While it is not compulsory to have indicators
and brake lights fitted to vintage cars in Australia, I thought it wise
that my Model T should have them. Given road rage with Sydney drivers and
the fact few understand hand signals, I decided to fit signal lights others
would recognise.
I decided I'd take a different path to
everyone else and design my own flasher unit. 6V flashers are still available
from all the vintage parts suppliers, so it wasn't lack of availability
that caused me to do this.
The flasher circuit is built in a diecast box bolted onto the chassis
cross member. The terminal strips on the sides go to the lights and power,
while the DIN plug connects the indicator switch.
Advantages
An electronic version would eliminate
the heavy wiring to the indicator switch to start with and also provide
a user adjustable flash rate. Some examples of 6v indicators I've seen
seemed to suffer from an excessively long "off" period and dim lights.

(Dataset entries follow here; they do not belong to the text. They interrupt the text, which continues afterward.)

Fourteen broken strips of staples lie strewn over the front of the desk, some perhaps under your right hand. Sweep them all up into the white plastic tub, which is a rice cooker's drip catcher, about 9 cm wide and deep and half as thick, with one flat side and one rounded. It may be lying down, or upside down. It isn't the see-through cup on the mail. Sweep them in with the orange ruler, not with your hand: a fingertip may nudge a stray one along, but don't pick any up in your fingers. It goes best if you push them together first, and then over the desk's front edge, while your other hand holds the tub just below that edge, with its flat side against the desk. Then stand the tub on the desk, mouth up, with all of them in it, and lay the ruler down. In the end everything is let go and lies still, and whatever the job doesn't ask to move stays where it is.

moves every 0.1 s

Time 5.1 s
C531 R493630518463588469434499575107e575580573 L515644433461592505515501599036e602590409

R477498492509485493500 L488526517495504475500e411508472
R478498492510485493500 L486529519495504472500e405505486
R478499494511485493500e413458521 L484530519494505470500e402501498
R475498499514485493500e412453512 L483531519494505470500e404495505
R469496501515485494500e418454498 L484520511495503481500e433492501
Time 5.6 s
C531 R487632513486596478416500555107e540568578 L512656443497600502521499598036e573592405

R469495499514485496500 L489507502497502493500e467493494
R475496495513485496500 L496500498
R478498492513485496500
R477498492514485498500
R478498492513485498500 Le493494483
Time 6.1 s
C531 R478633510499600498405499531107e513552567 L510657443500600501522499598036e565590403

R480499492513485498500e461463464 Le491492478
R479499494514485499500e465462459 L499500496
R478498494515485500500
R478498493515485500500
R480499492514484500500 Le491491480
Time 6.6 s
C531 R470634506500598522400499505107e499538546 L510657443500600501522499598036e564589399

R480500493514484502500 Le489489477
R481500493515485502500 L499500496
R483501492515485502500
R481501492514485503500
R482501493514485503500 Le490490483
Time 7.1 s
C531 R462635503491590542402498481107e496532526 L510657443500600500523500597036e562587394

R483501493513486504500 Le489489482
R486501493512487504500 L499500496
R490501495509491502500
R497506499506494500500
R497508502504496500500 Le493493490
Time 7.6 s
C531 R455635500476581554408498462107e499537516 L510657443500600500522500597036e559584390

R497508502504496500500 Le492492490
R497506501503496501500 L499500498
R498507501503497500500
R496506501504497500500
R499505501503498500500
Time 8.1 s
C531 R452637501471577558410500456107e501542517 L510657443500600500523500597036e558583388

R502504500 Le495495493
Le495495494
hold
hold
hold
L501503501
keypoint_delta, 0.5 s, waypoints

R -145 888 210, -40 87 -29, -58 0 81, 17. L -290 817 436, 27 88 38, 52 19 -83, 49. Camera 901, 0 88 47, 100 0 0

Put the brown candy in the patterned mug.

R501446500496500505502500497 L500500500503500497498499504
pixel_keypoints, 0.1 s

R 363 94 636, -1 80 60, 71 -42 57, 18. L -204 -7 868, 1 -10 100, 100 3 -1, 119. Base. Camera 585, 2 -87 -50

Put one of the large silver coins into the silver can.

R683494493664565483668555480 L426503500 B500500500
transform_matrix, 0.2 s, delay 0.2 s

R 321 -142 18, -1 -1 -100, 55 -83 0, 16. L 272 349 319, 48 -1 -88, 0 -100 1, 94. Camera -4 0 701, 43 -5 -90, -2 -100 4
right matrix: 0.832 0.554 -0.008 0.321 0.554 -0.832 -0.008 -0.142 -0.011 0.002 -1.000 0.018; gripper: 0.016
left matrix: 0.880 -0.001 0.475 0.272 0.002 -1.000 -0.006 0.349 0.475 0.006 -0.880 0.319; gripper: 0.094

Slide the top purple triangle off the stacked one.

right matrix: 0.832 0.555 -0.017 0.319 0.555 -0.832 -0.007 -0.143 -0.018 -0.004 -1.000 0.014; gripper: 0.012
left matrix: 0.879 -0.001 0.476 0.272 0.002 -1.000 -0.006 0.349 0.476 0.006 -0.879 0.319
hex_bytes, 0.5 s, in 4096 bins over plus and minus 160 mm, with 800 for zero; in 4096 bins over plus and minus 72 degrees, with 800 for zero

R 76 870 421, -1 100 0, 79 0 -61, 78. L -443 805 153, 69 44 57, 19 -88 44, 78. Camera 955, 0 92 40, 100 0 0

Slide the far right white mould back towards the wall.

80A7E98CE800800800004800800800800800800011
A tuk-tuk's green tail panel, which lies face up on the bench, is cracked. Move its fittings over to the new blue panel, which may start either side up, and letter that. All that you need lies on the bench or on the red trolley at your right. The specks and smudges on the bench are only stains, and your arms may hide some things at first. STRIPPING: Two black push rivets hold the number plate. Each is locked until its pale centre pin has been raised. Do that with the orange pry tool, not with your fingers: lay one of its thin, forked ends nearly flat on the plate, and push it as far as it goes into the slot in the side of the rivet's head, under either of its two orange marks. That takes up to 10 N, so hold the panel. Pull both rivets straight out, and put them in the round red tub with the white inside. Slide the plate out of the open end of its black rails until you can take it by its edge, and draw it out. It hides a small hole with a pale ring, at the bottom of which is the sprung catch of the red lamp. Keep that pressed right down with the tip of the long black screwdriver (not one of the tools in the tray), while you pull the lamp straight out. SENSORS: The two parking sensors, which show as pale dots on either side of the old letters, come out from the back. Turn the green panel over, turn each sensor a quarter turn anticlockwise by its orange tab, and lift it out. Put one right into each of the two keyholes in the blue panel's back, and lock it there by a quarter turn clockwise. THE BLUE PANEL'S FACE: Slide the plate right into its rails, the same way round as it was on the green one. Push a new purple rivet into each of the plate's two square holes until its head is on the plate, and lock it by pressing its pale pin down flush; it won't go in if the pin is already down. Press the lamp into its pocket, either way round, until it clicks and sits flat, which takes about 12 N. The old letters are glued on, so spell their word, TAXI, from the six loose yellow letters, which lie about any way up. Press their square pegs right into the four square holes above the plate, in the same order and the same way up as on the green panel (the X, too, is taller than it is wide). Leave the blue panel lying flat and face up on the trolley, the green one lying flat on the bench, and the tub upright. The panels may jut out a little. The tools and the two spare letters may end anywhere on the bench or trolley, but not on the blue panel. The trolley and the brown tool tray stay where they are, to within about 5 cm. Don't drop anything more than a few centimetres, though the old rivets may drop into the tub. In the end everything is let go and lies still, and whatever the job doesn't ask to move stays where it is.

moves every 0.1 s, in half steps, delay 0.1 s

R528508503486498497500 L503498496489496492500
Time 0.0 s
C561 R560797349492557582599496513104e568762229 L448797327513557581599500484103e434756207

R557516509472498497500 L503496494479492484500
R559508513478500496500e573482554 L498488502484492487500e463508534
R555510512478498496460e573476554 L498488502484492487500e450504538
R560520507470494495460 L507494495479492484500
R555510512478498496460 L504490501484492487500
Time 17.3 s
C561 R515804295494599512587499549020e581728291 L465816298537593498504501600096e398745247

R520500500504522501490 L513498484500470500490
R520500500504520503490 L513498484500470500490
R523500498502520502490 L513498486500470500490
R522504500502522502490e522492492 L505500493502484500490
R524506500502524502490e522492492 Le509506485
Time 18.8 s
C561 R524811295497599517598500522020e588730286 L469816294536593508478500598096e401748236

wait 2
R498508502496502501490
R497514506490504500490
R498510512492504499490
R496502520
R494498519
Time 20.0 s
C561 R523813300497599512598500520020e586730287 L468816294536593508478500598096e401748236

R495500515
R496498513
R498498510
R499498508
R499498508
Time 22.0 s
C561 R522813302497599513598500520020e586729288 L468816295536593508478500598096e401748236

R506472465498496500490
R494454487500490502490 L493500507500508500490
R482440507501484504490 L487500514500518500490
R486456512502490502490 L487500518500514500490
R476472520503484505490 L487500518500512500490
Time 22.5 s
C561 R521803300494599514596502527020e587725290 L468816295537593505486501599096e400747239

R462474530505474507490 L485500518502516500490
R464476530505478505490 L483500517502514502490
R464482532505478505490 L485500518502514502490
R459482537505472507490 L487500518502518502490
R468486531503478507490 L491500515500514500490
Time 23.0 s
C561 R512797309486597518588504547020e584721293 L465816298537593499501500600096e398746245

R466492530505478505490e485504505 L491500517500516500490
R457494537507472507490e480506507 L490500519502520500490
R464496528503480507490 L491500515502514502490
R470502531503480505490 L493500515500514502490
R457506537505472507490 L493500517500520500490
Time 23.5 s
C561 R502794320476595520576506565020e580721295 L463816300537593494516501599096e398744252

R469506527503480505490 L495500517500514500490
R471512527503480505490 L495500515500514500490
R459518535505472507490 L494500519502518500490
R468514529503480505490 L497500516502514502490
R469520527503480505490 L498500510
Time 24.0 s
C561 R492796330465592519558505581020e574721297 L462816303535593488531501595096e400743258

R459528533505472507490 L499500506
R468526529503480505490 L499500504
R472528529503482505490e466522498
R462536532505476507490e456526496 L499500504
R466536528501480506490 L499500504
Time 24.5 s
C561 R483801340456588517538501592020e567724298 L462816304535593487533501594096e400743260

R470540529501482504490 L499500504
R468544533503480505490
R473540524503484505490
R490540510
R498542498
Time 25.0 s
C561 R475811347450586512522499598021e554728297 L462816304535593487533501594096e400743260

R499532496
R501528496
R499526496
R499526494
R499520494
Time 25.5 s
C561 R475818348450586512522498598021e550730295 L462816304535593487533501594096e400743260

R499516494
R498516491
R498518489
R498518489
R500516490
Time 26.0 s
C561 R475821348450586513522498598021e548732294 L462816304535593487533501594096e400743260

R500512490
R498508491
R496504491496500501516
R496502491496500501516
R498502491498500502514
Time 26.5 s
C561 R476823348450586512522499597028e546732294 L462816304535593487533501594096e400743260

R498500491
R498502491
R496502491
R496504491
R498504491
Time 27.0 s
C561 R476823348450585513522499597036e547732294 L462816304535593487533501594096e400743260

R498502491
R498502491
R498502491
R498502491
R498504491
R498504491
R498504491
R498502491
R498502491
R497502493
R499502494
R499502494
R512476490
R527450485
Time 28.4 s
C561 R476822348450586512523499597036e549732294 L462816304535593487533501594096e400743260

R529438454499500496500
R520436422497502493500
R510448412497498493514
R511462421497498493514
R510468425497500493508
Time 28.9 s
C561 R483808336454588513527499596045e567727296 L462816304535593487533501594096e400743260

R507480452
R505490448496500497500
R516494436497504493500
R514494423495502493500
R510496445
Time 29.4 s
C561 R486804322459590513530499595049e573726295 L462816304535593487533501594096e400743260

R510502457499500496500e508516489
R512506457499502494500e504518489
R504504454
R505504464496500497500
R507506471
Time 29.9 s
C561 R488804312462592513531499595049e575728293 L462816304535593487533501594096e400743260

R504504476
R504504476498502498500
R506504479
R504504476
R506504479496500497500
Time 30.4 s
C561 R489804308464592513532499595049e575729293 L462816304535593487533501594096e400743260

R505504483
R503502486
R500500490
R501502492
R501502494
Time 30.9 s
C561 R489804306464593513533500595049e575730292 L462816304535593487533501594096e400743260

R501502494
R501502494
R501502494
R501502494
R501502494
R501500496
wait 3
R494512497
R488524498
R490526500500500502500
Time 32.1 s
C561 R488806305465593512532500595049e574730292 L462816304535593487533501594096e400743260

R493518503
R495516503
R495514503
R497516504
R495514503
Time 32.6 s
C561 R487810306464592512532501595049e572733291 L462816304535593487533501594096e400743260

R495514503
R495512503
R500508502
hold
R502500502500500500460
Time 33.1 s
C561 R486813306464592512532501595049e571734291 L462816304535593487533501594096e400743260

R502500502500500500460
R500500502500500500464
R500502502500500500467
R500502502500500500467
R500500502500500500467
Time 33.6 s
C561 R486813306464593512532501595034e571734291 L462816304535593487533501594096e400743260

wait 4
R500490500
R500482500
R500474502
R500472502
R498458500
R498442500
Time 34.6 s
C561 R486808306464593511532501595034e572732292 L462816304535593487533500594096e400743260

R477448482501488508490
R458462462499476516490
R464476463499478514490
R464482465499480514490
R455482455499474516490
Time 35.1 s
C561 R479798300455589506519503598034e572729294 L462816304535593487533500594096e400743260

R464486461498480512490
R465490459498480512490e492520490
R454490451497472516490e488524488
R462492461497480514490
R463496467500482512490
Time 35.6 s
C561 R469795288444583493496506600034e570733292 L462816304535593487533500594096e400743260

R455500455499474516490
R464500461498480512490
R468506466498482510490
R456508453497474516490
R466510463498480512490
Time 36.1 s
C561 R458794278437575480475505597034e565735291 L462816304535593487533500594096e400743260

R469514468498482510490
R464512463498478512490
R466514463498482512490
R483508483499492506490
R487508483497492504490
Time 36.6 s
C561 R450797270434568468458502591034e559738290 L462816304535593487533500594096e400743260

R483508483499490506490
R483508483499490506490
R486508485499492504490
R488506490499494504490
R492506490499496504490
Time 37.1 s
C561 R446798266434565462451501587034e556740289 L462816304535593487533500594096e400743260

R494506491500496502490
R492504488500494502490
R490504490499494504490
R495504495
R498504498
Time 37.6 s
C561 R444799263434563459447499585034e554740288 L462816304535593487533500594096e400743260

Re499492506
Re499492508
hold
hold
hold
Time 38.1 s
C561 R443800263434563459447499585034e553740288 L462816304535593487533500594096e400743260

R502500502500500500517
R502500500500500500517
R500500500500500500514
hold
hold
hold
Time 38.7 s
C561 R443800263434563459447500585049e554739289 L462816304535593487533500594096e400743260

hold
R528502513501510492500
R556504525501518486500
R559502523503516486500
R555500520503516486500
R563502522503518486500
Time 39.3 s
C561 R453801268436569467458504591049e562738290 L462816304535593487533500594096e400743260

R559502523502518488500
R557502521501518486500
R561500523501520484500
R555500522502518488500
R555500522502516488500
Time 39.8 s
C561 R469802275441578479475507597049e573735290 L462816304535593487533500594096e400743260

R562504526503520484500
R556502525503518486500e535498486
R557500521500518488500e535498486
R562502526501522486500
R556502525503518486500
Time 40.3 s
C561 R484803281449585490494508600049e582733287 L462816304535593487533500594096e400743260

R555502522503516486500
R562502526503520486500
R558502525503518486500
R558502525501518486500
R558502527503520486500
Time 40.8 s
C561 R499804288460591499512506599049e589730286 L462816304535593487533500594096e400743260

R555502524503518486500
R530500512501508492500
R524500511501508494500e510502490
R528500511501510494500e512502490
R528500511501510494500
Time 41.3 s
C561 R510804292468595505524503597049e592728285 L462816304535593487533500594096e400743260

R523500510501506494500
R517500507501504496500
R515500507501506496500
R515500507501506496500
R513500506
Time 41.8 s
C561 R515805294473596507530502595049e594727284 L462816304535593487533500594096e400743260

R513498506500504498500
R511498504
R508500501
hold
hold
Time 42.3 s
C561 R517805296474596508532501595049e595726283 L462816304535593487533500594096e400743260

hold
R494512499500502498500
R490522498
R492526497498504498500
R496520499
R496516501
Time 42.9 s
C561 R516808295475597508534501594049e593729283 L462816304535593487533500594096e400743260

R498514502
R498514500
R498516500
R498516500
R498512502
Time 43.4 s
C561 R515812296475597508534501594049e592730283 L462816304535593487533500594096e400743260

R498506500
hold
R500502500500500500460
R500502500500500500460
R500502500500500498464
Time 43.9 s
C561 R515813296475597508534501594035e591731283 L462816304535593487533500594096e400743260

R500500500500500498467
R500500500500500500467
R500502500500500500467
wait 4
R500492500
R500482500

As the voltage supply for the oscillator
is regulated, flash rate is constant over the normal voltage range of the
battery
Unlike thermal flashers, this design does
not depend on correct lamp wattage to function properly. It also means
it's perfect for LED lights.
LED indicator lights
The problem with trying to use LED lights
with a conventional thermal flasher is that the low resistance of the flasher's
heating element keeps the LED's lit all the time as the current drawn by
the LED's is much less than incandescent lamps. My circuit completely breaks
the supply to the lights in between flashes.
I'm not promoting LED's as I prefer to
support the dying industry of incandescent lamp manufacturing, but I know
there is a lot of interest with LED lighting on cars. It is possible to
modify commercially made 12V or 24V LED signal lights to run on 6V as the
individual LED's run on between 2 and 4V. To do the modification, you'll
first need to power up the light on it's intended voltage and measure the
current through each chain of LED's, (usually around 20-40mA) and what
the LED voltage is. The 12 and 24V lights have series/parallel wiring where
groups of several LED's are in series with one current limiting resistor.
The LED's need to be rewired so each has its own resistor. This will allow
6V operation. To calculate the resistor required, use the formula R(in
ohms)=(6-Vf)/If, where Vf is the LED forward voltage, and If is the LED
forward current. Quarter watt resistors will be adequate.
Unfortunately, there are some who refuse to believe that a 6V car electrical system works as well as a 12V one and I didn't want to provide further ammunition to their argument. Think of all the Fords, and other cars built from 1919 to 1955 all running on 6V...you'd think that 36 years would be long enough to prove there is nothing wrong with 6V. The change to 12V occurred because of higher current consumption in later cars and the current limitation of generator brushes. Had alternators and solid state rectifiers appeared on the scene earlier, or cars not being equipped with unnecessary luxuries, then 6V systems may have lasted longer.
The Circuit
It's basically a schmitt trigger oscillator
built around a 4093 CMOS quad NAND gate, which then drives one of two relays.
The contacts of these relays switch the left and right side indicator lights.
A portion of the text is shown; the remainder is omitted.